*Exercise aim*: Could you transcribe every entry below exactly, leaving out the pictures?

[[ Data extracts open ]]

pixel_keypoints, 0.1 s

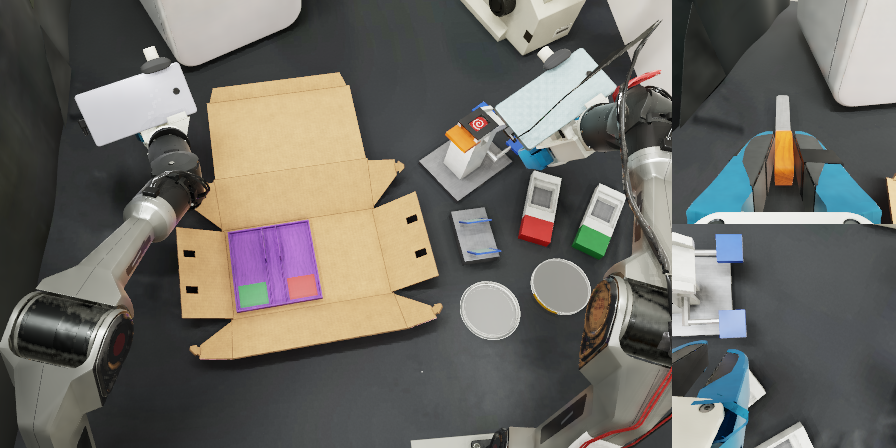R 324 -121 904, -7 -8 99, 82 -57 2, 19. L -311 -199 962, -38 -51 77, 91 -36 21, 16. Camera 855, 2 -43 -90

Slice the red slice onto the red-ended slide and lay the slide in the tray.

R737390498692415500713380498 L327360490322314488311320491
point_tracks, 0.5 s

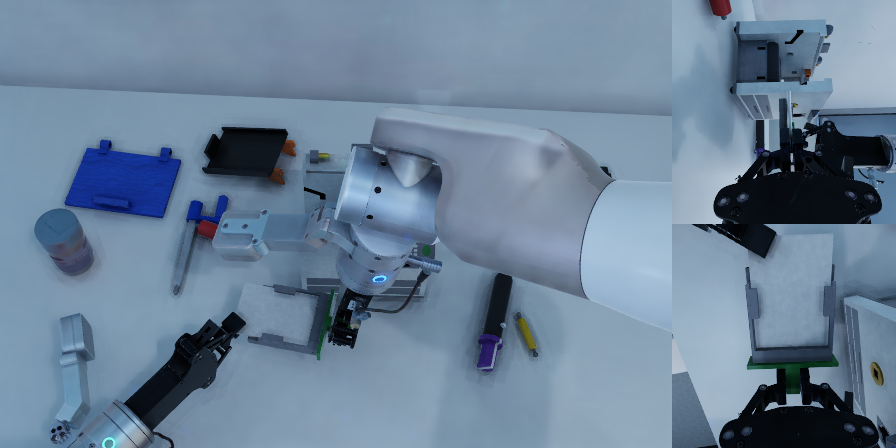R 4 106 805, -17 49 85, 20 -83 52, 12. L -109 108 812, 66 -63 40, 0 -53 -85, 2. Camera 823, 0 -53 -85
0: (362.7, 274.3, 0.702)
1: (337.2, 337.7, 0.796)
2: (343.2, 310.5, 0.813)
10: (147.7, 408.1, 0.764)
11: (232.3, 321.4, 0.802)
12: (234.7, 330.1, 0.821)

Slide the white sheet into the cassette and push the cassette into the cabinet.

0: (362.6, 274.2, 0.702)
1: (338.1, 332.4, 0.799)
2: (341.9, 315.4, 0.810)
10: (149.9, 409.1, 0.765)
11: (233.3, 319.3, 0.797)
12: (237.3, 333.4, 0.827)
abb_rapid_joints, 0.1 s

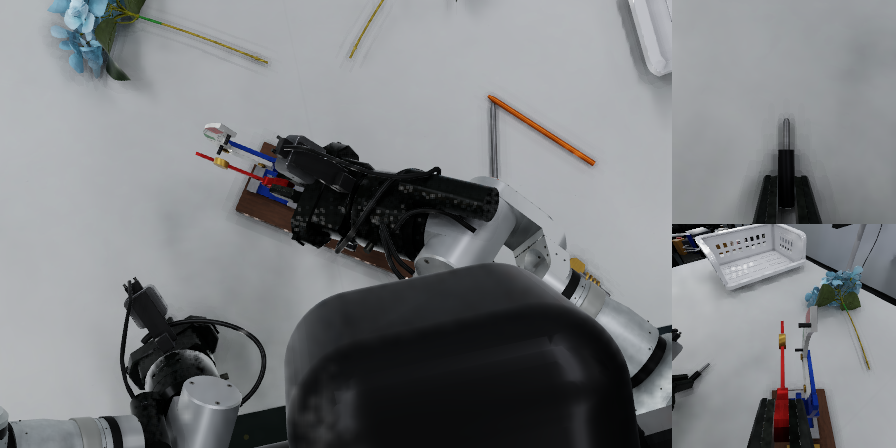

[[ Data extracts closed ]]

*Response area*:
pixel_keypoints, 0.1 s

R 324 -121 904, -7 -8 99, 82 -57 2, 19. L -311 -199 962, -38 -51 77, 91 -36 21, 16. Camera 855, 2 -43 -90

Slice the red slice onto the red-ended slide and lay the slide in the tray.

R737390498692415500713380498 L327360490322314488311320491
point_tracks, 0.5 s

R 4 106 805, -17 49 85, 20 -83 52, 12. L -109 108 812, 66 -63 40, 0 -53 -85, 2. Camera 823, 0 -53 -85
0: (362.7, 274.3, 0.702)
1: (337.2, 337.7, 0.796)
2: (343.2, 310.5, 0.813)
10: (147.7, 408.1, 0.764)
11: (232.3, 321.4, 0.802)
12: (234.7, 330.1, 0.821)

Slide the white sheet into the cassette and push the cassette into the cabinet.

0: (362.6, 274.2, 0.702)
1: (338.1, 332.4, 0.799)
2: (341.9, 315.4, 0.810)
10: (149.9, 409.1, 0.765)
11: (233.3, 319.3, 0.797)
12: (237.3, 333.4, 0.827)
abb_rapid_joints, 0.1 s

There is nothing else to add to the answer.